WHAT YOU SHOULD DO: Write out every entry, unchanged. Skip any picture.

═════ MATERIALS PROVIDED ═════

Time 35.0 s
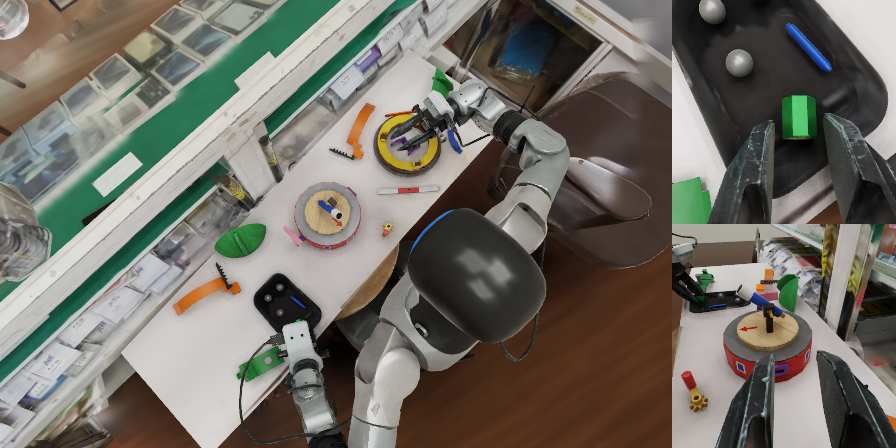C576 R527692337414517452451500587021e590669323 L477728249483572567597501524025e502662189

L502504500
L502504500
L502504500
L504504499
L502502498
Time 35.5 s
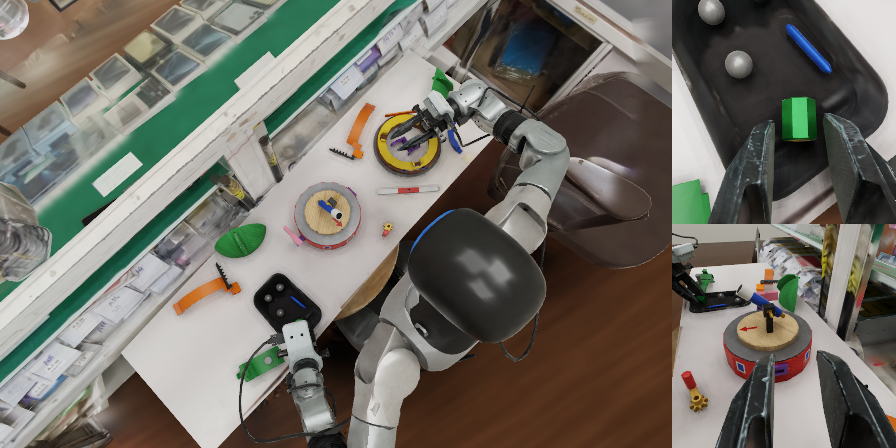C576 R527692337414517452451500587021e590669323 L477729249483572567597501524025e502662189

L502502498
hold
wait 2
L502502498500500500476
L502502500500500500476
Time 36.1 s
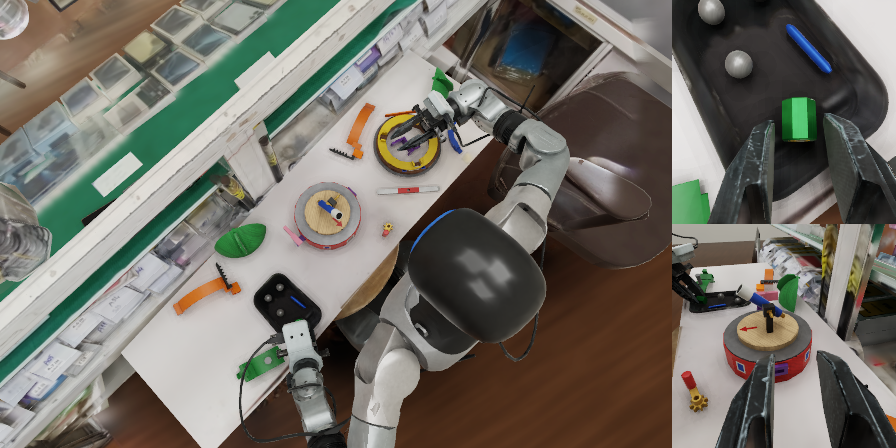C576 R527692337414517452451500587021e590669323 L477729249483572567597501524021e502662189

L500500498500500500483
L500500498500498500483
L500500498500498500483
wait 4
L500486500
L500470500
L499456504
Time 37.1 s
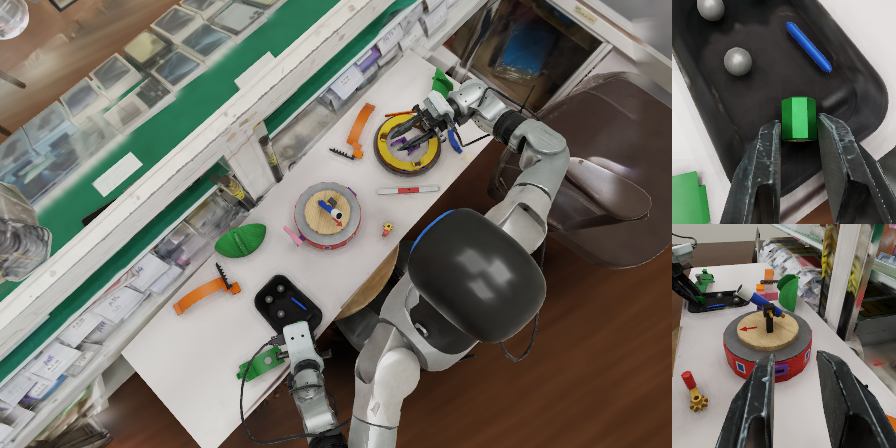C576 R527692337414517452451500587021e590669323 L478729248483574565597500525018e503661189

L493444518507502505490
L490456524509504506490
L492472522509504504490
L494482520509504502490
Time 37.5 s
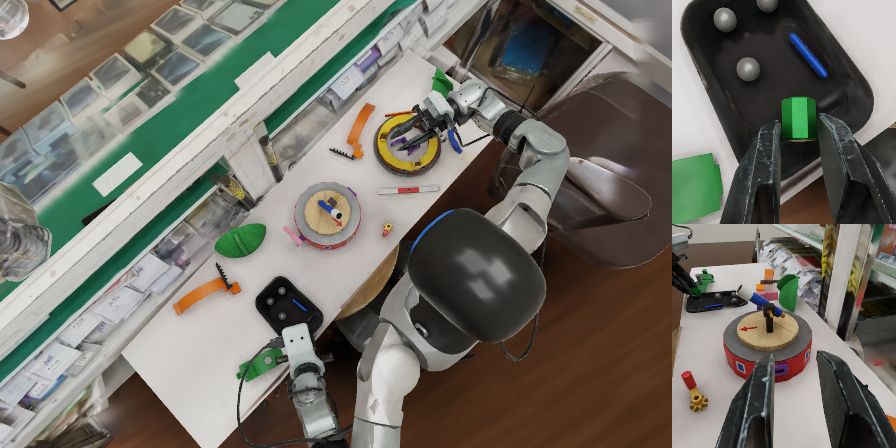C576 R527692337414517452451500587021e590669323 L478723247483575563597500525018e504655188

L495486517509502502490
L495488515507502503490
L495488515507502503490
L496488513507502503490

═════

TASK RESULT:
Time 35.0 s
C576 R527692337414517452451500587021e590669323 L477728249483572567597501524025e502662189

L502504500
L502504500
L502504500
L504504499
L502502498
Time 35.5 s
C576 R527692337414517452451500587021e590669323 L477729249483572567597501524025e502662189

L502502498
hold
wait 2
L502502498500500500476
L502502500500500500476
Time 36.1 s
C576 R527692337414517452451500587021e590669323 L477729249483572567597501524021e502662189

L500500498500500500483
L500500498500498500483
L500500498500498500483
wait 4
L500486500
L500470500
L499456504
Time 37.1 s
C576 R527692337414517452451500587021e590669323 L478729248483574565597500525018e503661189

L493444518507502505490
L490456524509504506490
L492472522509504504490
L494482520509504502490
Time 37.5 s
C576 R527692337414517452451500587021e590669323 L478723247483575563597500525018e504655188

L495486517509502502490
L495488515507502503490
L495488515507502503490
L496488513507502503490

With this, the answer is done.